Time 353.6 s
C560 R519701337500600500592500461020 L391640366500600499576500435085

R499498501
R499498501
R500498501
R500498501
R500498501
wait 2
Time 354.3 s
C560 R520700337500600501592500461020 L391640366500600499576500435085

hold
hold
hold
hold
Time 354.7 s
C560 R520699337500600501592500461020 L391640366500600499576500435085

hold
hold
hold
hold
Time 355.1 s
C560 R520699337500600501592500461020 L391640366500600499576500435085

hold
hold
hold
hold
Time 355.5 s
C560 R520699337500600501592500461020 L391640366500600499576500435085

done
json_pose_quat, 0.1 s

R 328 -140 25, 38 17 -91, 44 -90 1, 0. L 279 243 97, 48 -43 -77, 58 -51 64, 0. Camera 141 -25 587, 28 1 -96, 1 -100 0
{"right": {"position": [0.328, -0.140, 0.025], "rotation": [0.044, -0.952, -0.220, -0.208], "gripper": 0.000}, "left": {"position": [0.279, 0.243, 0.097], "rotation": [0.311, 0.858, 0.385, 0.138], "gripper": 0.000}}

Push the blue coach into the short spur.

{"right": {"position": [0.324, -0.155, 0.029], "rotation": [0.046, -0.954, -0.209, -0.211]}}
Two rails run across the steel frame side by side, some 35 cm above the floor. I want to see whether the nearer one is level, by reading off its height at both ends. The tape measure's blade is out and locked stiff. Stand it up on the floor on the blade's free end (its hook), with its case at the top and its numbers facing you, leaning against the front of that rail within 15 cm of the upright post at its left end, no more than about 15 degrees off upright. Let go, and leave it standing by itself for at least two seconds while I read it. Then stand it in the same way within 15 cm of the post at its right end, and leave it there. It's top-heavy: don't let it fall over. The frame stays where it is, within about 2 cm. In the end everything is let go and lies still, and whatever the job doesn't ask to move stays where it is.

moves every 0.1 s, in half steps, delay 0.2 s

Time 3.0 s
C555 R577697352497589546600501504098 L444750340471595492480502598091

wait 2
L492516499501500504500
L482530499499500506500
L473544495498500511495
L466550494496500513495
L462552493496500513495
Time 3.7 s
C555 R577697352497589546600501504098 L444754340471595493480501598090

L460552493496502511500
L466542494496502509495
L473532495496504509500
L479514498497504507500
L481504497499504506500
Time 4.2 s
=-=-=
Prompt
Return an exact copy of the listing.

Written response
Time 353.6 s
C560 R519701337500600500592500461020 L391640366500600499576500435085

R499498501
R499498501
R500498501
R500498501
R500498501
wait 2
Time 354.3 s
C560 R520700337500600501592500461020 L391640366500600499576500435085

hold
hold
hold
hold
Time 354.7 s
C560 R520699337500600501592500461020 L391640366500600499576500435085

hold
hold
hold
hold
Time 355.1 s
C560 R520699337500600501592500461020 L391640366500600499576500435085

hold
hold
hold
hold
Time 355.5 s
C560 R520699337500600501592500461020 L391640366500600499576500435085

done
json_pose_quat, 0.1 s

R 328 -140 25, 38 17 -91, 44 -90 1, 0. L 279 243 97, 48 -43 -77, 58 -51 64, 0. Camera 141 -25 587, 28 1 -96, 1 -100 0
{"right": {"position": [0.328, -0.140, 0.025], "rotation": [0.044, -0.952, -0.220, -0.208], "gripper": 0.000}, "left": {"position": [0.279, 0.243, 0.097], "rotation": [0.311, 0.858, 0.385, 0.138], "gripper": 0.000}}

Push the blue coach into the short spur.

{"right": {"position": [0.324, -0.155, 0.029], "rotation": [0.046, -0.954, -0.209, -0.211]}}
Two rails run across the steel frame side by side, some 35 cm above the floor. I want to see whether the nearer one is level, by reading off its height at both ends. The tape measure's blade is out and locked stiff. Stand it up on the floor on the blade's free end (its hook), with its case at the top and its numbers facing you, leaning against the front of that rail within 15 cm of the upright post at its left end, no more than about 15 degrees off upright. Let go, and leave it standing by itself for at least two seconds while I read it. Then stand it in the same way within 15 cm of the post at its right end, and leave it there. It's top-heavy: don't let it fall over. The frame stays where it is, within about 2 cm. In the end everything is let go and lies still, and whatever the job doesn't ask to move stays where it is.

moves every 0.1 s, in half steps, delay 0.2 s

Time 3.0 s
C555 R577697352497589546600501504098 L444750340471595492480502598091

wait 2
L492516499501500504500
L482530499499500506500
L473544495498500511495
L466550494496500513495
L462552493496500513495
Time 3.7 s
C555 R577697352497589546600501504098 L444754340471595493480501598090

L460552493496502511500
L466542494496502509495
L473532495496504509500
L479514498497504507500
L481504497499504506500
Time 4.2 s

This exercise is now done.